There is also a risk angle. Rising energy costs have already diverted funds from care delivery. Trusts are keen to reduce exposure to future price shocks. Suppliers that can demonstrate efficient operations and stable pricing may look more attractive.
For SMEs working with the NHS, understanding this direction matters. It is less about copying large solar projects, and more about showing credible control of energy and carbon within your own operations.
We see similar pressures across other public sector clients. What starts with NHS estates teams often becomes a baseline expectation elsewhere.
Key points on NHS renewables and energy use
- The NHS accounts for roughly 4 percent of UK greenhouse gas emissions and spends around £1.4 billion a year on energy.
- On site renewable electricity generation has tripled in five years, but still covers a small share of total demand.
- About 75 percent of NHS energy came from fossil fuels as recently as 2023.
- Major funding rounds in 2025 and 2026 committed more than £300 million to solar, batteries, and efficiency upgrades.
- Most projects aim for delivery during the 2025 and 2026 financial years.
- Individual trusts report savings ranging from tens of thousands to millions of pounds a year.
- Only around 10 percent of hospitals currently have solar panels installed.
What SMEs should take from the NHS experience
When we talk to SMEs about the NHS examples, the first reaction is often that the scale feels irrelevant. Few small firms can install a solar farm or invest millions in infrastructure.
However, the underlying lessons are very relevant. The NHS has moved because energy costs became unmanageable and carbon targets became unavoidable. Those same pressures apply to smaller organisations, just with fewer zeroes.
The trusts that moved early often built internal evidence through pilot projects. A single roof or building proved the savings case. That evidence then unlocked wider support. SMEs can follow the same pattern.
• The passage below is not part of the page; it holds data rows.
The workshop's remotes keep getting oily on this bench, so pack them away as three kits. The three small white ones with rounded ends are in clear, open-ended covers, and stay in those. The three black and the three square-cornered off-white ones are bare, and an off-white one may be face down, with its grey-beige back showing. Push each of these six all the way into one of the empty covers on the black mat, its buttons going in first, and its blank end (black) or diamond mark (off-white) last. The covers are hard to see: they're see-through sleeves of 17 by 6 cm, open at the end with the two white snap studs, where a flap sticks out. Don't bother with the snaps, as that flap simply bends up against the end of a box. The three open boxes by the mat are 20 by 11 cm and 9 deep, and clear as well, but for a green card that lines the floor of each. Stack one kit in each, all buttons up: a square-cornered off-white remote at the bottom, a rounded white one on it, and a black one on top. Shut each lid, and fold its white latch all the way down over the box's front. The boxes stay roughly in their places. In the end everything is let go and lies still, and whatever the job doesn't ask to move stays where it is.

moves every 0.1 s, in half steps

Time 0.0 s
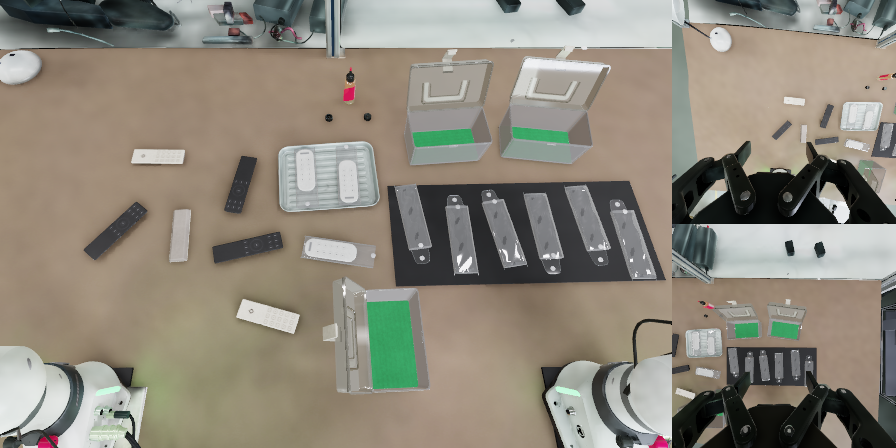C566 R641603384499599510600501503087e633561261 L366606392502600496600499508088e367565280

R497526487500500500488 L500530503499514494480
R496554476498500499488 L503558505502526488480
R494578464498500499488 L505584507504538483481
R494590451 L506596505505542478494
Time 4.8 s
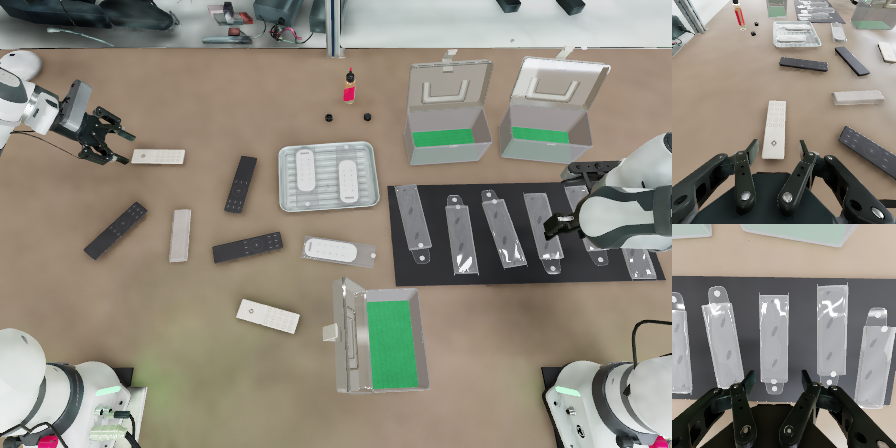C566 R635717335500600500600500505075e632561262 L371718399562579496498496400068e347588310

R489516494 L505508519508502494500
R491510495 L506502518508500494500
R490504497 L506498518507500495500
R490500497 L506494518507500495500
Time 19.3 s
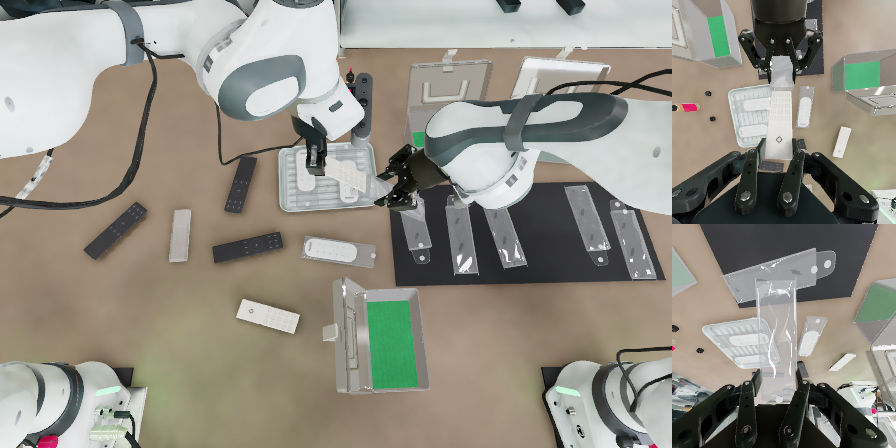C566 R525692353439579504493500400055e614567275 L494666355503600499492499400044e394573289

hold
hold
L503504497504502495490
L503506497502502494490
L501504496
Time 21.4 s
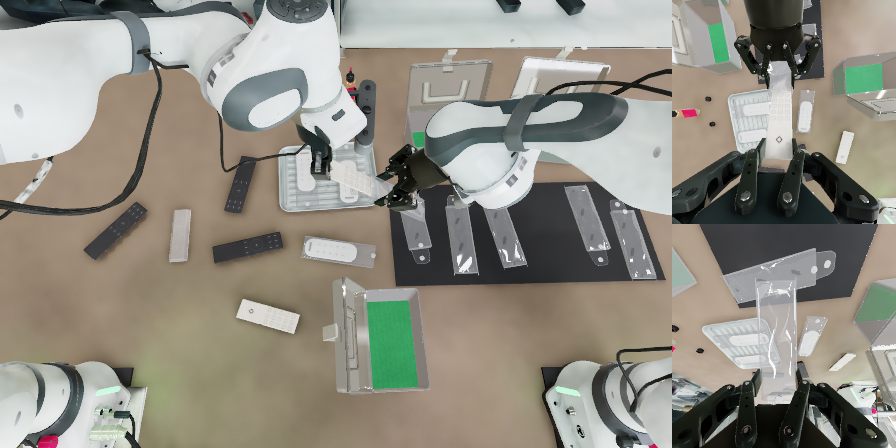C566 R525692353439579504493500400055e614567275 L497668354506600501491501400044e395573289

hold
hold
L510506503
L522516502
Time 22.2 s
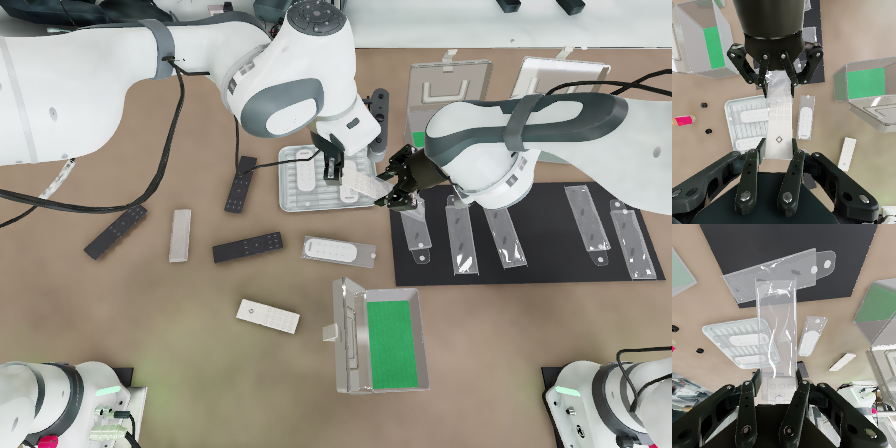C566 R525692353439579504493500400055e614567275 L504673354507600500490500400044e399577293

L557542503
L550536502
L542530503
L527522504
Another lesson is realism. Even with strong funding support, most NHS sites still rely on fossil fuels. Progress is incremental. This aligns with what we advise clients, focus on credible, step by step improvements instead of absolute claims.
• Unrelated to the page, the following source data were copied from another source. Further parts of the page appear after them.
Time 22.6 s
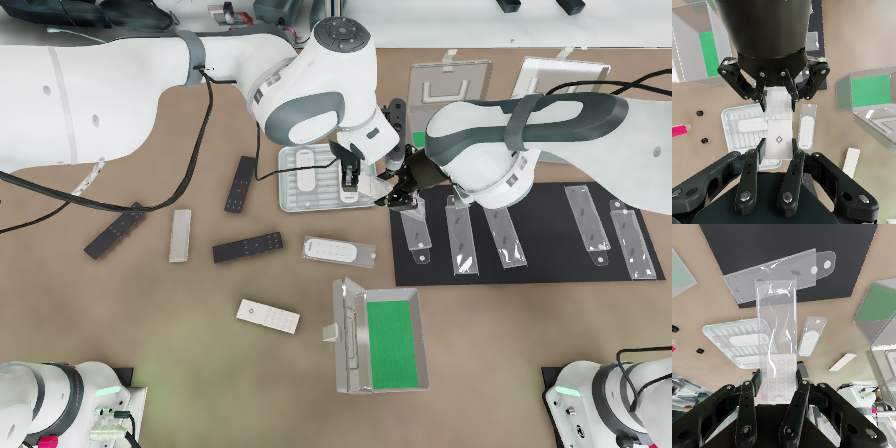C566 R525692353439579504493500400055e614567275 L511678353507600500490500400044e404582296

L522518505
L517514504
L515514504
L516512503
From a supply chain perspective, NHS expectations are a useful signal. If you supply public bodies, you should assume that energy and carbon questions will increase, not fade away.
At SBS, we help SMEs translate these signals into proportionate actions. That might involve basic carbon reporting, energy procurement reviews, or preparing evidence for tenders. For example, our support for net zero planning focuses on practical compliance, not abstract targets.
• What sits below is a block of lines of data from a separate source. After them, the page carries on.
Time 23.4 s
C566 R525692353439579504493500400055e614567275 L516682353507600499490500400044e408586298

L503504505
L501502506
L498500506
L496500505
We also see rising interest in energy cost control. Our guidance on energy procurement addresses the same volatility that pushed the NHS toward self generation.
The key point is not to copy the NHS, but to understand the direction of travel and respond at the right scale.
Further reading
Several public sources provide detailed, up to date information on NHS energy use and decarbonisation.
NHS England publishes reports and announcements through its sustainability programme, including statements from its Chief Sustainability Officer. These are available via the Greener NHS programme.
National energy policy and funding announcements are outlined by the Department for Energy Security and Net Zero at gov.uk.
For independent reporting, BBC News and the Financial Times continue to cover NHS energy costs and infrastructure investment in depth.
Following these sources helps businesses understand not just what the NHS is doing now, but where expectations across the UK economy are heading.